Let's take a moment to think about the dynamic friction of the stylus in the record groove vs. the viscous drag of the ball in water. They are two very different things. Dynamic friction is defined by a frictional coefficient. The speed of motion isn't considered. If you have a coefficient of 0.5, it means that for a down-force of say, 2 grams, it will take 1 gram to drag whatever-it-is across a surface. How fast you drag it across has little effect. Double the downforce however, and you double the drag force.
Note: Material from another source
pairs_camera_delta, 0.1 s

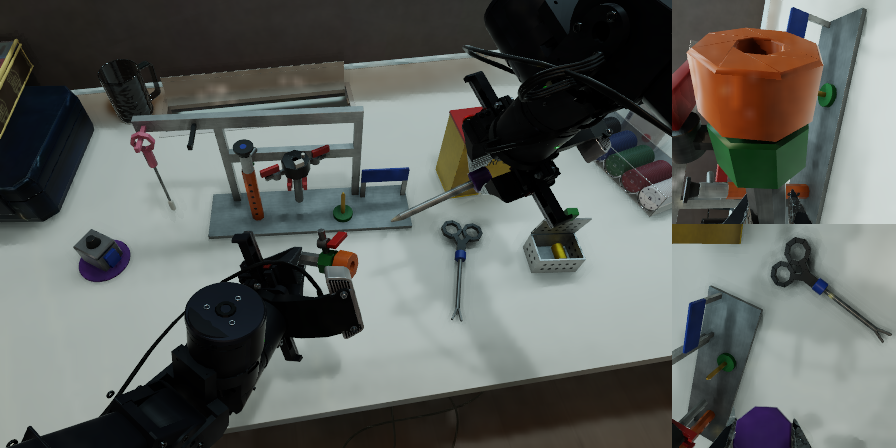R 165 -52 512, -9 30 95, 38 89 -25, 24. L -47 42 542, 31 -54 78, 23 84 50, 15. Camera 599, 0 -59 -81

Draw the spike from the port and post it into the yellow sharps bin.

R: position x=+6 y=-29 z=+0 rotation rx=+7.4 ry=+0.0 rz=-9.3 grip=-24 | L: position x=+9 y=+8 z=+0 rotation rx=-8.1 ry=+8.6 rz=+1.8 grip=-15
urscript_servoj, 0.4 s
Viscous drag is complex and is speed dependent. The faster you go, the more drag you get. Now, viscous drag doesn't really describe a stylus in a groove, but it's similar. The modulation of the groove puts an additional drag on the system, and the higher the frequency or the faster you go, the worse it gets. Thus, the ball-in-water analogy isn't entirely inappropriate. You can find other papers that put some numbers to these things, but plain friction appears to be larger effect. When it comes to exactly what your particular hardware is doing there's really no good and accurate way to pin the numbers down. You need a test to tell you how well the anti-skate setting is working so you can optimize it.
If your cartridge is reasonably high compliance, you may have noticed that the centering of the cantilever depends on the anti-skate setting. The force that pulls the arm towards center also flexes the cantilever towards the outboard side of the cartridge body. The anti-skate force pulls the arm outboard, and when the two forces cancel, the cantilever should be centered. At least it should be if that was its normal resting position off the record. Thus, if you note exactly where the cantilever rests in mid air, and then adjust the anti-skate for the same position while playing a record, the setting should be quite close to correct.
Some people make the adjustment using a blank section of record, or a smooth plastic mat on top. This is way better than nothing, but can result in an adjustment that's below optimum. Or not, because the drag isn't the same nor is it predictable between the stylus being in a modulated 45 degree groove, or riding on a flat surface.
If you have a test record with increasing levels of mono program, mistracking will occur at about the same level when the anti- skate is correctly adjusted. This is best checked with headphones and is probably the best method.